Although the commercial Web is over ten years young, it’s amazing to me and nearly every programmer with whom I speak that setting up e-commerce on a website is a pain in the ass. Designers and developers spend inordinate amounts of time working with some clients who want to set up an online shopping cart. It can be extremely complicated, demoralizing, death-defying and even overwhelming, depending on the quality of the shopping cart and the programmer or group of programmers who are doing the e-commerce integration.
PayPal has attempted to do good but it never has. It’s either way too easy to set up, which makes it both ugly and dumb-looking because it’s not easily customizable, or it’s way too hard to set up, which makes it a hassle and a half. Needless to say PayPal is not now the solution that I would recommend to many people.

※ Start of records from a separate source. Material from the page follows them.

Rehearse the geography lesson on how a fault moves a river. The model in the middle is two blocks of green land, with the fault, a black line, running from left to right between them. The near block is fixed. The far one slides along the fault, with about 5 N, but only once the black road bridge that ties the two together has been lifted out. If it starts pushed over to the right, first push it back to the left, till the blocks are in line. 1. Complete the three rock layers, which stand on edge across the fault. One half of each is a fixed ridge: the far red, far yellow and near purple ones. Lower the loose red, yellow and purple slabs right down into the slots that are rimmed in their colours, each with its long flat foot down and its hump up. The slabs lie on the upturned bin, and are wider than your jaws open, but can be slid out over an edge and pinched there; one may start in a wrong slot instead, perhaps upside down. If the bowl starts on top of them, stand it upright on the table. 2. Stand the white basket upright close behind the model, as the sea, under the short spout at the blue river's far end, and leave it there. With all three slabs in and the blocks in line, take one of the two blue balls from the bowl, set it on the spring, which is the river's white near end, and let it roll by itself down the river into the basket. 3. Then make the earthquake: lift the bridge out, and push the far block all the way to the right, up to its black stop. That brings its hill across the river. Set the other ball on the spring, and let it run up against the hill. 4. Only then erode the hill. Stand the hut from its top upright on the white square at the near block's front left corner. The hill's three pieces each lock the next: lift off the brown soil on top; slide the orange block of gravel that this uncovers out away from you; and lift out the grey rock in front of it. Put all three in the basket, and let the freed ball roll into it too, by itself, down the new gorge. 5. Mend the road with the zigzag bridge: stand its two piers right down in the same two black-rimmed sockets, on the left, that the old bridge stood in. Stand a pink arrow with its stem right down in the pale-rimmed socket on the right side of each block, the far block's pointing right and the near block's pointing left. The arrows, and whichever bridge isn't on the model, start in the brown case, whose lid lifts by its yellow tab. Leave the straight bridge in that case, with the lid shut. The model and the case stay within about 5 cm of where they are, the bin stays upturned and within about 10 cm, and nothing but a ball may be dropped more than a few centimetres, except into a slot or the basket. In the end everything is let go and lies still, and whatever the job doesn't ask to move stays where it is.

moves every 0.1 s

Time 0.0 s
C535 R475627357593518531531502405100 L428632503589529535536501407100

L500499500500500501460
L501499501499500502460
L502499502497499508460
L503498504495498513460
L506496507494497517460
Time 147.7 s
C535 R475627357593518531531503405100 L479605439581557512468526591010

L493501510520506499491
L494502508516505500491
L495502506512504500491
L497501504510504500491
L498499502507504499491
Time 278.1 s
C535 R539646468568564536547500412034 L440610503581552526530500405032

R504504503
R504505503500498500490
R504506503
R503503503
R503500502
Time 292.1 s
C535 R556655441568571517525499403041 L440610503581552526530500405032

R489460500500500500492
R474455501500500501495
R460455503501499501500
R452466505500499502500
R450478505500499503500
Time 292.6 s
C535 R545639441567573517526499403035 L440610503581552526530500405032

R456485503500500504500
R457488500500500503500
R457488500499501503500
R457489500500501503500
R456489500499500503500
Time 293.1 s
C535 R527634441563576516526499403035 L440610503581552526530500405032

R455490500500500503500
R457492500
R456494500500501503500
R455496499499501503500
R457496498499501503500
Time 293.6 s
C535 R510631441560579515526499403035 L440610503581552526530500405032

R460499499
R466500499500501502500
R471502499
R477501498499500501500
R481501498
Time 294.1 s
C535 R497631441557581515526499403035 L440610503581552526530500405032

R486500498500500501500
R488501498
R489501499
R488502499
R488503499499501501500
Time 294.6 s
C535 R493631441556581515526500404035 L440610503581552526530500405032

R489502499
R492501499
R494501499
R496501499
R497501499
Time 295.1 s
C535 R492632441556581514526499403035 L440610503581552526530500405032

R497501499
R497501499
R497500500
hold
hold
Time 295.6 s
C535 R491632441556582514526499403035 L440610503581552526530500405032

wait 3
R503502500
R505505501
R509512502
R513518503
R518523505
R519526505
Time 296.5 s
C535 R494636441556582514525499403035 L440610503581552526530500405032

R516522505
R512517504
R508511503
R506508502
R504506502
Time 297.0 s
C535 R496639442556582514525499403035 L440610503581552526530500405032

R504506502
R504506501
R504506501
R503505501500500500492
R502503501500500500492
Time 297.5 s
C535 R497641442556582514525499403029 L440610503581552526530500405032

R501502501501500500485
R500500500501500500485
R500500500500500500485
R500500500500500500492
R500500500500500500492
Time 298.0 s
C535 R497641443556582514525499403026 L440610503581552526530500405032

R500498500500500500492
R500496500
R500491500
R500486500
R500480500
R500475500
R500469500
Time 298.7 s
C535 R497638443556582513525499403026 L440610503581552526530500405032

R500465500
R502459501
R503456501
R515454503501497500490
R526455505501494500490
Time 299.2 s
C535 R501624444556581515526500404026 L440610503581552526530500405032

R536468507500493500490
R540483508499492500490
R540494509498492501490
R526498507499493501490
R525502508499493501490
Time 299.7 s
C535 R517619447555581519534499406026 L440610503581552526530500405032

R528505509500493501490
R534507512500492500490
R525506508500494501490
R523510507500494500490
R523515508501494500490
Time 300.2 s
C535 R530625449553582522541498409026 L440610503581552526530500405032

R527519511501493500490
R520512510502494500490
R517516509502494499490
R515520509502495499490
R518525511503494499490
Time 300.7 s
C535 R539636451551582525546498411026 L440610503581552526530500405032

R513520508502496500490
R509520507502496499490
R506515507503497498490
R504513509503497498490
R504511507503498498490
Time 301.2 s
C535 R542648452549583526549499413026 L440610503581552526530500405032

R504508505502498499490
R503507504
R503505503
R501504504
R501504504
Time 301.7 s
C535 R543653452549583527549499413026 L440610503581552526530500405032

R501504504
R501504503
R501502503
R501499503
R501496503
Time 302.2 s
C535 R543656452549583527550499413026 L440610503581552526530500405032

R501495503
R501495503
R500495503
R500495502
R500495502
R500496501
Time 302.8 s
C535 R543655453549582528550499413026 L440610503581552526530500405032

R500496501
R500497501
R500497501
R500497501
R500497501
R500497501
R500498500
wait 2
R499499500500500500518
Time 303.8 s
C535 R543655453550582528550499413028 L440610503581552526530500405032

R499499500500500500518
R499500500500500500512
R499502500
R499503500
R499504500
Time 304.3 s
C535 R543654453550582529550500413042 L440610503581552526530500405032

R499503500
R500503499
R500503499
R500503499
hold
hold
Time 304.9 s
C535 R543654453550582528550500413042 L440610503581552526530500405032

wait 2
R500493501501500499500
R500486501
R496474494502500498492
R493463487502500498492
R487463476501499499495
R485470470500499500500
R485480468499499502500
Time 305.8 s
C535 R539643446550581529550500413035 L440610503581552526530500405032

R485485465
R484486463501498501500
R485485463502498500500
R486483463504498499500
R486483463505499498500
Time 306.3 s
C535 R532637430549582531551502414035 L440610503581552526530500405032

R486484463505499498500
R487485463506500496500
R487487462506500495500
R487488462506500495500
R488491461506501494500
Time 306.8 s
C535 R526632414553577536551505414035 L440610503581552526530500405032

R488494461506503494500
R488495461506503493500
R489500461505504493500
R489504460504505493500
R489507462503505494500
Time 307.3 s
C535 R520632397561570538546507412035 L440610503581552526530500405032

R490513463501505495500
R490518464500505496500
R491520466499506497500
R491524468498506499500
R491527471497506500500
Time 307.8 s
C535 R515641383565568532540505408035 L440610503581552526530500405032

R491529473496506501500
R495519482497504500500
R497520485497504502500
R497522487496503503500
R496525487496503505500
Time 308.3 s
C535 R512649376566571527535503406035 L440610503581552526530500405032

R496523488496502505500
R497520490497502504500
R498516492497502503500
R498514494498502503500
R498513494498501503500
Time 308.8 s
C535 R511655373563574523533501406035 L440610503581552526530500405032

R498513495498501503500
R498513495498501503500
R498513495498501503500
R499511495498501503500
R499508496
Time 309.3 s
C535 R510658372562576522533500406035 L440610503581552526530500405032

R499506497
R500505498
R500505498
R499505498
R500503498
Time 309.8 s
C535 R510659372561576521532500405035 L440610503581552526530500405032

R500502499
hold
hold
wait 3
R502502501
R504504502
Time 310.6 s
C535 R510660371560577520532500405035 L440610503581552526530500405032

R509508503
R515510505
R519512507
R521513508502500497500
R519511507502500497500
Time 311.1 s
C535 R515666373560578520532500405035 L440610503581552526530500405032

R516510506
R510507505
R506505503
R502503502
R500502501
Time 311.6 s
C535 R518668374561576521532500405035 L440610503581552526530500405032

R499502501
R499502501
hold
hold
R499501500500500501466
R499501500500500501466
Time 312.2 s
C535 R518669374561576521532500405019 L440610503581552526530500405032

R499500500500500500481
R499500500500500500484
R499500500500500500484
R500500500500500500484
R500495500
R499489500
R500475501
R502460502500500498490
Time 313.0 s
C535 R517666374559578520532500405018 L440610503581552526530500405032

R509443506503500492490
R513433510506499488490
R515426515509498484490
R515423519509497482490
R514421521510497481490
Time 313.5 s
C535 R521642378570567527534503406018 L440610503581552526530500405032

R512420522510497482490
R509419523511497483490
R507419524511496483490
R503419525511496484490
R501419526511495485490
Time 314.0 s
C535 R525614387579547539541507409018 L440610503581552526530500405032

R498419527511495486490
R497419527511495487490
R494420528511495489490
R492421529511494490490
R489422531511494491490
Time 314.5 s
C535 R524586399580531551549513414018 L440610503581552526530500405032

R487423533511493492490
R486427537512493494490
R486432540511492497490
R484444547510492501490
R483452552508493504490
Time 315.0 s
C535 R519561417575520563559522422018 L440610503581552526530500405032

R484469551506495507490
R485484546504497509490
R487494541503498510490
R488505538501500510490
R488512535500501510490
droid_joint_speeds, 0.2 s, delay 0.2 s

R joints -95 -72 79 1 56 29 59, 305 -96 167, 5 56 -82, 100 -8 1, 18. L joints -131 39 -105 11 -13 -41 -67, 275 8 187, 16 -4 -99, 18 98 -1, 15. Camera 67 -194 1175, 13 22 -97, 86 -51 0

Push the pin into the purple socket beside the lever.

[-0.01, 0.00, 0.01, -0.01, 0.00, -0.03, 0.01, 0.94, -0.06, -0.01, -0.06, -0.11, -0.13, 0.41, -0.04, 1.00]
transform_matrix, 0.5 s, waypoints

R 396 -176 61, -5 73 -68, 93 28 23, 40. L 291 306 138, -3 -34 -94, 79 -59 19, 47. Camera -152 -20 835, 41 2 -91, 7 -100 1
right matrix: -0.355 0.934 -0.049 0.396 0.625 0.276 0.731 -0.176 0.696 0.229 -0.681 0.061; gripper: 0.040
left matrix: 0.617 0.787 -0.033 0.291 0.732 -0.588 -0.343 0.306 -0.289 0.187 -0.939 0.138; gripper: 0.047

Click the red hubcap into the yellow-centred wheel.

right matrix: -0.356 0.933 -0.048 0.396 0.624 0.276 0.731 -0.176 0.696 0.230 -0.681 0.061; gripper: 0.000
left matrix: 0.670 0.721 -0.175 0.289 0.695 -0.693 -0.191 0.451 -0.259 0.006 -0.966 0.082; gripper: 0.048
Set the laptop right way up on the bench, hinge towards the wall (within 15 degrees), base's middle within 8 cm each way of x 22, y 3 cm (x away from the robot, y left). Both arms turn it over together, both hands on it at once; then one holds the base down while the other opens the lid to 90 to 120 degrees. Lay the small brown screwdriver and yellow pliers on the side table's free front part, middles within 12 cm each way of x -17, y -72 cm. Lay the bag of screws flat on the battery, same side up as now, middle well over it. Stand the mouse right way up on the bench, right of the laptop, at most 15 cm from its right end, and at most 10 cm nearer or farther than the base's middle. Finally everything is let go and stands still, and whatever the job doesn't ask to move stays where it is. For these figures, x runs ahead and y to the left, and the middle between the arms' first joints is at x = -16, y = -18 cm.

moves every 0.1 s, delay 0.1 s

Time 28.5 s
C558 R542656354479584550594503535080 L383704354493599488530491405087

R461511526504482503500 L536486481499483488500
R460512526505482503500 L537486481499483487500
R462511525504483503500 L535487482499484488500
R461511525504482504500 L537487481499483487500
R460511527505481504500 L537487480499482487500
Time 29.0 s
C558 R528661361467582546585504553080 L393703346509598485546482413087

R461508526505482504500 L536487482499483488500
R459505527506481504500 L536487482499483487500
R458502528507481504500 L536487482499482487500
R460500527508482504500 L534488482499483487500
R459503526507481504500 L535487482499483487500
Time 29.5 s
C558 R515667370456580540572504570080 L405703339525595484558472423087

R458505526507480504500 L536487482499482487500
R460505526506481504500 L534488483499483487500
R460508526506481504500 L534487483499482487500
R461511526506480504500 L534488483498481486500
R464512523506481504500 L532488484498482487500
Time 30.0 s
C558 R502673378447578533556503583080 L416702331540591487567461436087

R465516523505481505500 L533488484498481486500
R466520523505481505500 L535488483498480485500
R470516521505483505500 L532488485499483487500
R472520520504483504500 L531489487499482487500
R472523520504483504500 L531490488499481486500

Yesterday, in comes Google, with a hearty huff and puff. Their new online shopping cart called Google Checkout looks a bit too much like a PayPal immitation at first glance (and not enough, upon a second glance). It does seem to connect with their online advertising base and it seems to have many different flavors that should make it a shopping cart contender, in my eyes. Here’s where it fails: the logo. Why, why does Google’s logo need to sit near every transaction button? The buttons are uglier than sin and look as if they were designed by eighth-graders in shop class. I know that much has been written about Google’s weird-bad logos and branding but this new e-commerce application can only suffer from Google’s bad, old design decisions.
Poscript: I was in esteemed company this week regarding Google and the world of fugly.